Они нас ненавидели, но забирали себе все билеты. Это у них называлось диалектикой. Вообще, из 620‑ти билетов только 180 билетов попадало в кассу. Артисты с трудом доставали билеты для знакомых.

Остальные билеты шли в Совет Министров, ЦК, Верховный Совет – все брони, брони, брони – КГБ, партийные инстанции, ЦК, МК, райком – все. Так они показывали свою власть.

М.Д. Но они платили за билеты вам?

Ю.П. Платили. Но мы были обязаны оставить им определенное количество билетов – сто или двести. А если у них оставались билеты, то они в последнюю минуту только возвращали. К счастью, у нас всегда были желающие пойти в театр, которые ждали у кассы. Билеты были до смешного дешевые.

Я предпочитал всегда, чтобы те, кто стоят в очереди, получили билеты.

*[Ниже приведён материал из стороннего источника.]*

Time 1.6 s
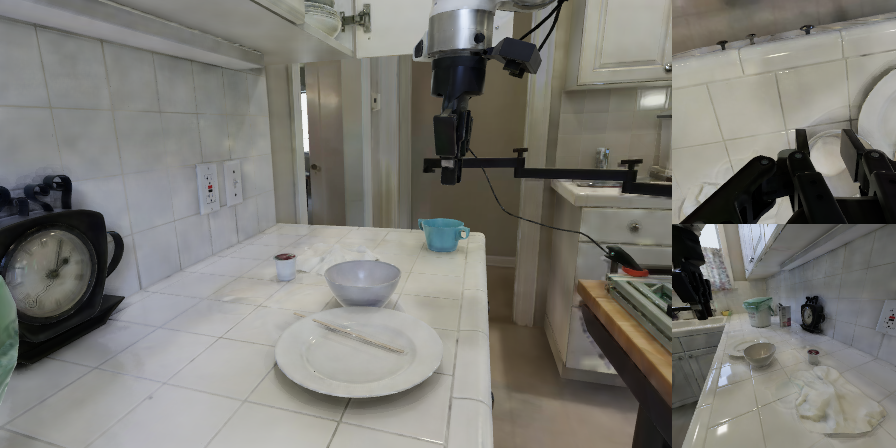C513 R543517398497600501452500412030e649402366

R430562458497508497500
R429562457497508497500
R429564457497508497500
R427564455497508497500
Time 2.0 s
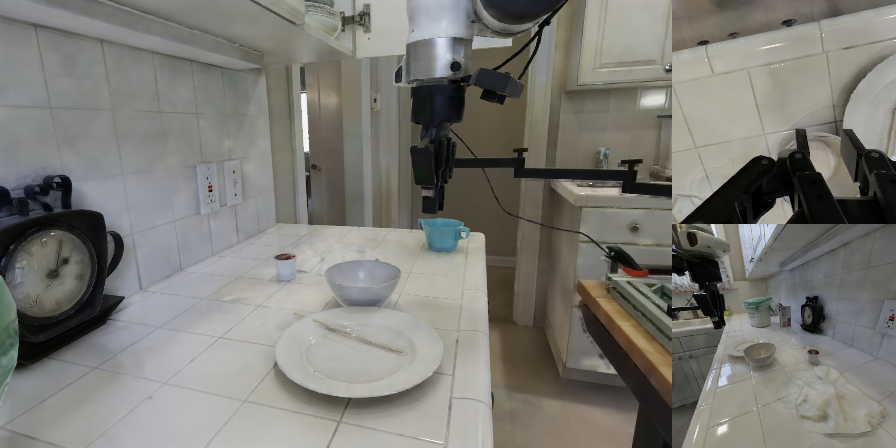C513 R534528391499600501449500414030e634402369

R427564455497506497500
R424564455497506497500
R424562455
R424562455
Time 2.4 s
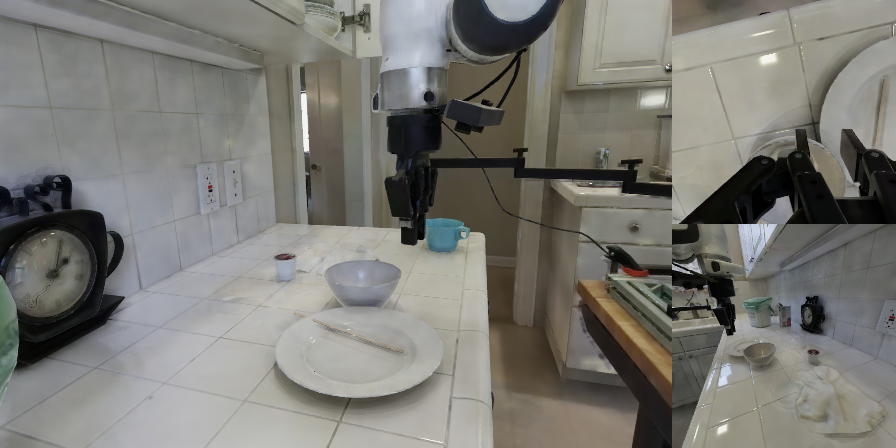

М.Д. А были ли абонементы на год, по которым вы имели бы право выбрать три спектакля?

Ю.П. Мы к этому не стремились, и это в Советском Союзе было бы ужасно. Потому что они бы распоряжались. Я имел свою бронь, и поэтому я мог устраивать билеты.

Фактически, билет на Таганку – это была валюта. Потому что так люди не хотели делать, а за билет они делали.

М.Д. Что вы могли купить за билет на Таганку?

Ю.П. Все, что вы хотите.

М.Д. Даже автомобиль?

Ю.П. Все. Ну, поставят в очередь на автомобиль – все что угодно. За билет на «Кузькина» давали ордер на квартиру. А часть билетов продавали вообще интуристам за валюту.

М.Д. Сколько людей работало в театре?

Ю.П. Он разрастался постепенно. Вначале – сто пятьдесят – весь, со всеми цехами. Даже меньше.

М.Д. Но это ужасно много!

Ю.П. Нет, для Советского Союза это мало. Может, 130 даже… Труппа была человек пятьдесят – тоже очень небольшая.

М.Д. А если, например, десять человек из состава не играют в спектакле, что же они делают?

Ю.П. Не играют – и все. Они репетируют, каждый же день идут репетиции новых спектаклей. Хороший хозяин больше домработнице платит. Это всегда обычный мой разговор с начальством. Они говорили:

– Это не ваш театр, а государственный.

Я говорил:

– Конечно! Разве у меня был бы такой вертеп, если б это был мой театр?! Разве я стал бы держать столько дармоедов? Разве бы я платил такую зарплату, как вы? Я бы платил гораздо больше. Конечно, это ваш театр.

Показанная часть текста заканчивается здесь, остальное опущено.